И действительно, к вечеру подводы не были собраны. На деревне у кабака была опять сходка, и на сходке положено было угнать лошадей в лес и не выдавать подвод. Ничего не говоря об этом княжне, Алпатыч велел сложить с пришедших из Лысых Гор свою собственную кладь и приготовить этих лошадей под кареты княжны, а сам поехал к начальству.

Х
После похорон отца княжна Марья заперлась в своей комнате и никого не впускала к себе. К двери подошла девушка сказать, что Алпатыч пришел спросить приказания об отъезде. (Это было еще до разговора Алпатыча с Дроном.) Княжна Марья приподнялась с дивана, на котором она лежала, и сквозь затворенную дверь проговорила, что она никуда и никогда не поедет и просит, чтобы ее оставили в покое.
Окна комнаты, в которой лежала княжна Марья, были на запад. Она лежала на диване лицом к стене и, перебирая пальцами пуговицы на кожаной подушке, видела только эту подушку, и неясные мысли ее были сосредоточены на одном: она думала о невозвратимости смерти и о той своей душевной мерзости, которой она не знала до сих пор и которая выказалась во время болезни ее отца. Она хотела, но не смела молиться, не смела в том душевном состоянии, в котором она находилась, обращаться к богу. Она долго лежала в этом положении.

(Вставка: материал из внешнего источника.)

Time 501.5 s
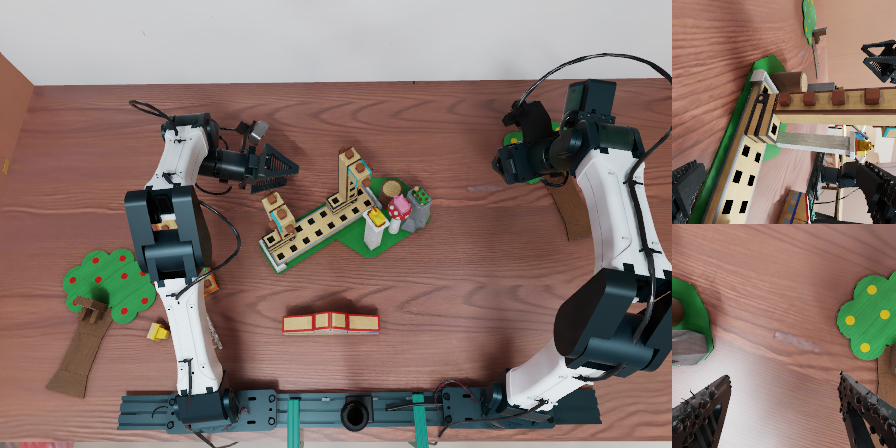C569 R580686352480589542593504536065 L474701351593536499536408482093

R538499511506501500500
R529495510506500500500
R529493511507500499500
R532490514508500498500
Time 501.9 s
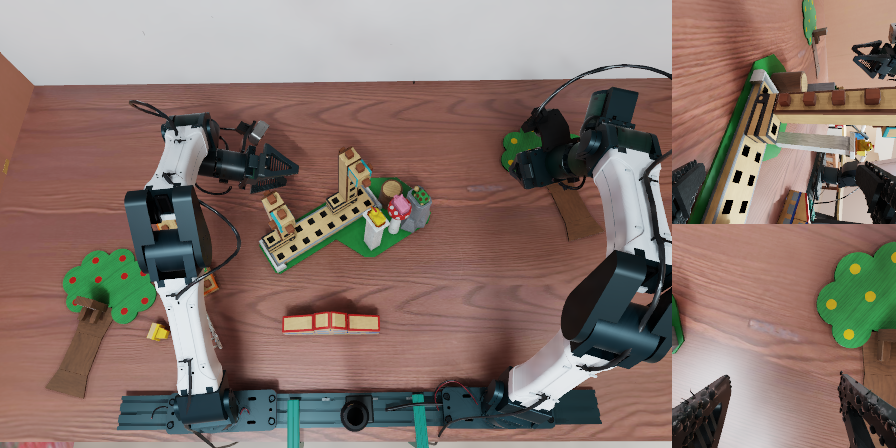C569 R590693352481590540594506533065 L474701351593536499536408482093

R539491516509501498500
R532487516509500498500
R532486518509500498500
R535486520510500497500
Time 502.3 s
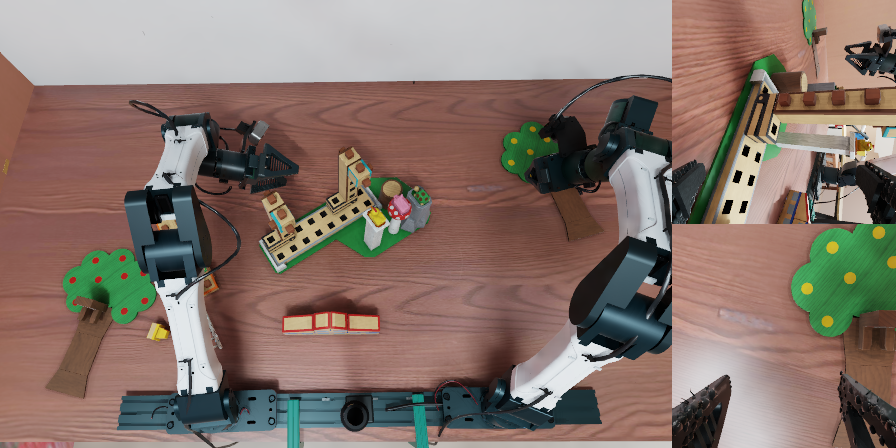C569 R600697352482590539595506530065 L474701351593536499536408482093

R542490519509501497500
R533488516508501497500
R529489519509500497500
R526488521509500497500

Солнце зашло на другую сторону дома и косыми вечерними лучами в открытые окна осветило комнату и часть сафьянной подушки, на которую смотрела княжна Марья. Ход мыслей ее вдруг приостановился. Она бессознательно приподнялась, оправила волоса, встала и подошла к окну, невольно вдыхая в себя прохладу ясного, но ветреного вечера.

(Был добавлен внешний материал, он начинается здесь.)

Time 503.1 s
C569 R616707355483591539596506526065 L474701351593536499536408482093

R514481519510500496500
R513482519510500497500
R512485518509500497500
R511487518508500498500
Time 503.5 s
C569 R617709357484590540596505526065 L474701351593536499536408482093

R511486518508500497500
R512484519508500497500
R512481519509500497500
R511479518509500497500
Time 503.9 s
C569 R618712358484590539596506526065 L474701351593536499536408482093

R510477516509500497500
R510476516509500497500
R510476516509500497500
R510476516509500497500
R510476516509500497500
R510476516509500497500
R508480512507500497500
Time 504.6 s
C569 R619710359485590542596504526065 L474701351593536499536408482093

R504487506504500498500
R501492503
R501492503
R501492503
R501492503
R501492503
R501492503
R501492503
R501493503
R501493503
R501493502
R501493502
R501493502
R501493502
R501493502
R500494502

«Да, теперь тебе удобно любоваться вечером! Его уж нет, и никто тебе не помешает», – сказала она себе, и, опустившись на стул, она упала головой на подоконник.
Кто то нежным и тихим голосом назвал ее со стороны сада и поцеловал в голову. Она оглянулась. Это была m lle Bourienne, в черном платье и плерезах. Она тихо подошла к княжне Марье, со вздохом поцеловала ее и тотчас же заплакала. Княжна Марья оглянулась на нее. Все прежние столкновения с нею, ревность к ней, вспомнились княжне Марье; вспомнилось и то, как он последнее время изменился к m lle Bourienne, не мог ее видеть, и, стало быть, как несправедливы были те упреки, которые княжна Марья в душе своей делала ей. «Да и мне ли, мне ли, желавшей его смерти, осуждать кого нибудь! – подумала она.